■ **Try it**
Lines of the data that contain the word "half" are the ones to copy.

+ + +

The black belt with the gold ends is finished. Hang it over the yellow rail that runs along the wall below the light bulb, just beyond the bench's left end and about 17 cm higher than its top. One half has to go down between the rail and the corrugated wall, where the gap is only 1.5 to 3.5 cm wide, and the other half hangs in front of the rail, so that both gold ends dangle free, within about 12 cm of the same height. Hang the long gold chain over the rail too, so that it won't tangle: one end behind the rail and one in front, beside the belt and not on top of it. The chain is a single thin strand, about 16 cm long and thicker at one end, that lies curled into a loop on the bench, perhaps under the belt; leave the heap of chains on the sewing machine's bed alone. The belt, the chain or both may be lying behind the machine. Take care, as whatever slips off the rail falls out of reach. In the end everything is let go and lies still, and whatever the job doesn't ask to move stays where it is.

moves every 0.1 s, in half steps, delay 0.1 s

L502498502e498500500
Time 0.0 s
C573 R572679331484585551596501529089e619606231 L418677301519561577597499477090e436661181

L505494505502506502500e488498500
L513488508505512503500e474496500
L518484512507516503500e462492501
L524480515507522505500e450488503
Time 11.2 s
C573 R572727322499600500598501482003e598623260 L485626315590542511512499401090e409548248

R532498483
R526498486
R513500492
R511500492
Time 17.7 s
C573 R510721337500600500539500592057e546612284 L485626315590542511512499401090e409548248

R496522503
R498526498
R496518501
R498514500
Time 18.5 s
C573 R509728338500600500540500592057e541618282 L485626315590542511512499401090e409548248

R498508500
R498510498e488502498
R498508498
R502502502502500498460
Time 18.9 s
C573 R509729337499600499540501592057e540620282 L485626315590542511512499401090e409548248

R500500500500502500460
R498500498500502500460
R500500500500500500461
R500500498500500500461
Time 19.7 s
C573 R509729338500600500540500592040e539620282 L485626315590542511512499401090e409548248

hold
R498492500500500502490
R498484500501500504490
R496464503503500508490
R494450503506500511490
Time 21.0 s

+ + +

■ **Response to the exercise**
The black belt with the gold ends is finished. Hang it over the yellow rail that runs along the wall below the light bulb, just beyond the bench's left end and about 17 cm higher than its top. One half has to go down between the rail and the corrugated wall, where the gap is only 1.5 to 3.5 cm wide, and the other half hangs in front of the rail, so that both gold ends dangle free, within about 12 cm of the same height. Hang the long gold chain over the rail too, so that it won't tangle: one end behind the rail and one in front, beside the belt and not on top of it. The chain is a single thin strand, about 16 cm long and thicker at one end, that lies curled into a loop on the bench, perhaps under the belt; leave the heap of chains on the sewing machine's bed alone. The belt, the chain or both may be lying behind the machine. Take care, as whatever slips off the rail falls out of reach. In the end everything is let go and lies still, and whatever the job doesn't ask to move stays where it is.
moves every 0.1 s, in half steps, delay 0.1 s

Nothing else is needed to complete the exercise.